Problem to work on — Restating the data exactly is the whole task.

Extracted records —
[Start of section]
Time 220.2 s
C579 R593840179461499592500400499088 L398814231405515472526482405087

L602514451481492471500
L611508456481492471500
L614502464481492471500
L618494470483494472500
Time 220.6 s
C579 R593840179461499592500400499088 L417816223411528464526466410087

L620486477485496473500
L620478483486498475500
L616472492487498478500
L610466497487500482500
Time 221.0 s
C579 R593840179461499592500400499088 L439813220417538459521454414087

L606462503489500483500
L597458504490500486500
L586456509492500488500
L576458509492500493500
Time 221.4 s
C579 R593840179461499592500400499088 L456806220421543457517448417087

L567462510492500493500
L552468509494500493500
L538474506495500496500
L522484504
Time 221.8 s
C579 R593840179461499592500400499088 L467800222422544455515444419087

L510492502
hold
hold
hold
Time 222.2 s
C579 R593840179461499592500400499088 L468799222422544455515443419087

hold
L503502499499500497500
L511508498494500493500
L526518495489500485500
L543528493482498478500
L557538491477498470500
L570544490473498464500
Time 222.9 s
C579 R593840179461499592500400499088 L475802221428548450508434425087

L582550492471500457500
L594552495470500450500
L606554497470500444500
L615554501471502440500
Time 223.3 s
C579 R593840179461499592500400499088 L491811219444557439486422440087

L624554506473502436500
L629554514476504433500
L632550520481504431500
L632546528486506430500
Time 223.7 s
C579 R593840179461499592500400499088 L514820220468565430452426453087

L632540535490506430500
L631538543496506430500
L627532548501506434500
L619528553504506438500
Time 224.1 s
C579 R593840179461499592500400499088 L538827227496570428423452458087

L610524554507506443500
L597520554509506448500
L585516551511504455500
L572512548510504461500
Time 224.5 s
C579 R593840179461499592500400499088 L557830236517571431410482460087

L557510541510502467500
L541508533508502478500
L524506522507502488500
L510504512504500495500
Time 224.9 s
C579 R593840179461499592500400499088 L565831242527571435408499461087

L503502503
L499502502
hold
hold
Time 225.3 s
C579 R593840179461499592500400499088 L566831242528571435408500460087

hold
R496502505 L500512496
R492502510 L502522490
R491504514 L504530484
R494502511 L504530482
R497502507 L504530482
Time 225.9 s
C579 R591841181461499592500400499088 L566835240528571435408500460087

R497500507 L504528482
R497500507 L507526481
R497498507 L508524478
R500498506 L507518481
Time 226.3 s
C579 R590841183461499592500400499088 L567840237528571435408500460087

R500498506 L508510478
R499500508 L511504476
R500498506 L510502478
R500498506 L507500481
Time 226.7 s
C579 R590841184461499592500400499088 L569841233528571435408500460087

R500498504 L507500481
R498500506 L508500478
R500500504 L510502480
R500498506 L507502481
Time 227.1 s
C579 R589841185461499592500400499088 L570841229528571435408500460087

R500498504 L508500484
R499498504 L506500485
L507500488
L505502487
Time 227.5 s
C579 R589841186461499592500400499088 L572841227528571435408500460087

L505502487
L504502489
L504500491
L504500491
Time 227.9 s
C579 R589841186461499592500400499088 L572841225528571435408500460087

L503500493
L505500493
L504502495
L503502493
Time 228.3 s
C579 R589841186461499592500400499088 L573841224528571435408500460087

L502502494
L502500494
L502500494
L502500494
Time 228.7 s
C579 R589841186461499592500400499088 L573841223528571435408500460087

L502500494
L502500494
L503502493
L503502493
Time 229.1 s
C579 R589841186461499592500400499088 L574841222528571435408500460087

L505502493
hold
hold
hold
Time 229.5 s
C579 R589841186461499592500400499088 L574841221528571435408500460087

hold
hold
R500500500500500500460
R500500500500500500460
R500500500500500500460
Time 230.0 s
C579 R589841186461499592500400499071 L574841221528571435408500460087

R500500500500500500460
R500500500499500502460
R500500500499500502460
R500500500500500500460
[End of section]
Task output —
Time 220.2 s
C579 R593840179461499592500400499088 L398814231405515472526482405087

L602514451481492471500
L611508456481492471500
L614502464481492471500
L618494470483494472500
Time 220.6 s
C579 R593840179461499592500400499088 L417816223411528464526466410087

L620486477485496473500
L620478483486498475500
L616472492487498478500
L610466497487500482500
Time 221.0 s
C579 R593840179461499592500400499088 L439813220417538459521454414087

L606462503489500483500
L597458504490500486500
L586456509492500488500
L576458509492500493500
Time 221.4 s
C579 R593840179461499592500400499088 L456806220421543457517448417087

L567462510492500493500
L552468509494500493500
L538474506495500496500
L522484504
Time 221.8 s
C579 R593840179461499592500400499088 L467800222422544455515444419087

L510492502
hold
hold
hold
Time 222.2 s
C579 R593840179461499592500400499088 L468799222422544455515443419087

hold
L503502499499500497500
L511508498494500493500
L526518495489500485500
L543528493482498478500
L557538491477498470500
L570544490473498464500
Time 222.9 s
C579 R593840179461499592500400499088 L475802221428548450508434425087

L582550492471500457500
L594552495470500450500
L606554497470500444500
L615554501471502440500
Time 223.3 s
C579 R593840179461499592500400499088 L491811219444557439486422440087

L624554506473502436500
L629554514476504433500
L632550520481504431500
L632546528486506430500
Time 223.7 s
C579 R593840179461499592500400499088 L514820220468565430452426453087

L632540535490506430500
L631538543496506430500
L627532548501506434500
L619528553504506438500
Time 224.1 s
C579 R593840179461499592500400499088 L538827227496570428423452458087

L610524554507506443500
L597520554509506448500
L585516551511504455500
L572512548510504461500
Time 224.5 s
C579 R593840179461499592500400499088 L557830236517571431410482460087

L557510541510502467500
L541508533508502478500
L524506522507502488500
L510504512504500495500
Time 224.9 s
C579 R593840179461499592500400499088 L565831242527571435408499461087

L503502503
L499502502
hold
hold
Time 225.3 s
C579 R593840179461499592500400499088 L566831242528571435408500460087

hold
R496502505 L500512496
R492502510 L502522490
R491504514 L504530484
R494502511 L504530482
R497502507 L504530482
Time 225.9 s
C579 R591841181461499592500400499088 L566835240528571435408500460087

R497500507 L504528482
R497500507 L507526481
R497498507 L508524478
R500498506 L507518481
Time 226.3 s
C579 R590841183461499592500400499088 L567840237528571435408500460087

R500498506 L508510478
R499500508 L511504476
R500498506 L510502478
R500498506 L507500481
Time 226.7 s
C579 R590841184461499592500400499088 L569841233528571435408500460087

R500498504 L507500481
R498500506 L508500478
R500500504 L510502480
R500498506 L507502481
Time 227.1 s
C579 R589841185461499592500400499088 L570841229528571435408500460087

R500498504 L508500484
R499498504 L506500485
L507500488
L505502487
Time 227.5 s
C579 R589841186461499592500400499088 L572841227528571435408500460087

L505502487
L504502489
L504500491
L504500491
Time 227.9 s
C579 R589841186461499592500400499088 L572841225528571435408500460087

L503500493
L505500493
L504502495
L503502493
Time 228.3 s
C579 R589841186461499592500400499088 L573841224528571435408500460087

L502502494
L502500494
L502500494
L502500494
Time 228.7 s
C579 R589841186461499592500400499088 L573841223528571435408500460087

L502500494
L502500494
L503502493
L503502493
Time 229.1 s
C579 R589841186461499592500400499088 L574841222528571435408500460087

L505502493
hold
hold
hold
Time 229.5 s
C579 R589841186461499592500400499088 L574841221528571435408500460087

hold
hold
R500500500500500500460
R500500500500500500460
R500500500500500500460
Time 230.0 s
C579 R589841186461499592500400499071 L574841221528571435408500460087

R500500500500500500460
R500500500499500502460
R500500500499500502460
R500500500500500500460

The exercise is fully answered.